Bnews: O acolhimento a pessoas que vivem em situação de rua tem sido uma outra ponta de lança da pasta durante a pandemia. Isso deve continuar de forma tão intensa quando tudo passar?

Juliana: Durante esse período, acolhemos mais 1,8 mil pessoas em situação de rua, de 18 de março até final de junho. O acolhimento precisa ser espontâneo, a pessoa precisa se colocar à disposição para deixar as ruas. Vamos aos logradouros públicos, de domingo a domingo, das 7h às 19h, tendo a necessidade, de ampliamos o turno até às 22h ou 23h. Fazemos o convite para que a pessoa aceite ir até uma das unidades de acolhimento. Hoje, temos 21. Nove são emergenciais, que foram criadas agora; as outras já existiam. 

As unidades funcionam conforme os perfis. Temos só para acolher homens, mulheres, casais, famílias e um para pessoas com Covid-19, que fica localizada no bairro de Roma. Lá, elas podem sair durante o dia, visitar parentes, fazer algum “corre”, mas sempre pedimos para que não saiam, porque do mesmo jeito que prezamos pelo isolamento social dos nosso familiares, nos preocupamos com eles.

Além das equipes de abordagem social, temos os nossos quatro centros de Serviço Especializado para Pessoas em Situação de Rua, os POP’s, que também são portas de entrada para as unidades de acolhimento.

Uma porta de saída é o aluguel social, ou então a inserção familiar, porque fazemos a escuta qualificada e tentamos identificar se é possível voltar ao ambiente familiar. Se não for possível, damos essa alternativa de alugar um imóvel ou quarto por tempo indeterminado.

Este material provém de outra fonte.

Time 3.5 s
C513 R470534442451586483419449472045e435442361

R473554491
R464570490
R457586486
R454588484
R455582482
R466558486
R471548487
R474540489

Bnews: Sabe a porcentagem de pessoas que conseguem ser inseridas novamente? 

Juliana: Não sei a porcentagem, mas é a maior parte dos casos, até porque quando identificamos que a pessoa já possui o aluguel social, mas mesmo assim está nas ruas, efetuamos o bloqueio. Isso é muito raro acontecer. Quando dados suporte a eles, automaticamente uma assistente social passa a monitorá-los, fazendo visitas sistemáticas. Ninguém fica desassistido. É uma responsabilidade nossa.

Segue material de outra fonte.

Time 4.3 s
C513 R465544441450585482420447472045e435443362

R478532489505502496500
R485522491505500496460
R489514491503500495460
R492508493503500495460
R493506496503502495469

Bnews: E o Salvador por Todos? Quantas categorias são beneficiadas hoje? Quanto já foi gasto? Há chances de ampliar para mais trabalhadores?

Juliana: São 10 categorias. Nesta etapa já foram investidos R$ 25 milhões. Não podemos ampliar porque o projeto de Lei fechado para essas categorias. Não temos previsão de ampliar

Já entregamos 84.150 cestas básicas e 10 mil itens de higiene, não apenas nas áreas com restrições, mas, também, para todas organizações da sociedade civil, famílias de crianças com microcefalia… Como já falei, está sendo um momento difícil para essas instituições. A prefeitura entende que é o momento de fortalecer.

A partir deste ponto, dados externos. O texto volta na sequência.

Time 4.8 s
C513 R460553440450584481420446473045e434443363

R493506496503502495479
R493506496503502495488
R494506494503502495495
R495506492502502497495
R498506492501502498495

Na questão das cestas básicas recebemos muitas doações, mais de 50% do que conseguimos, um exemplo disso foi no drive solidário que fizemos no Centro de Convenções.

Bnews: A pasta já começa a pensar no momento pós-pandemia?

Juliana: Já estamos pensando em novos protocolos, em como vamos redefinir nossos serviços; Criamos um complexo social no restaurante em Pau da Lima, que foi pensado para ser bem mais que um simples local para servir alimentos. Ele vai ser um centro fundamental para a retomada econômica e social para aqueles que perderam seus empregos e bicos com a pandemia. 

Lá, será oferecido cursos profissionalizantes como corte e costura, padaria, salão de beleza e informática. Estamos pensando em fazer isso com o Senai e Senac, com consultoria e créditos para empreendedores.

Gradualmente, de forma técnica e responsável, nós iremos retomar os nossos serviços e vamos continuar trabalhando ajudar a amenizar o impacto da crise

Bnews: Qual o impacto disso?

Juliana: Acho que pelo cenário que está sendo desenhado vai ser muito forte, na verdade já está sendo. Os nossos beneficiários serão o que mais sentirão. É um grande desafio que está posto para a assistência social, mas vamos garantir a dignidade e resgatar sonhos.

Bnews: A Sempre se tornará bem mais relevante…

Juliana: Até porque, infelizmente, diante do cenário, as pessoas se tornaram mais frágeis, socialmente e até emocionalmente, refletindo economicamente. Isso acaba caindo para o nosso setor. Hoje, a pasta tem uma importância na prefeitura, uma relevância enorme e isso nos traz uma responsabilidade. Temos ciência e isso nos honra.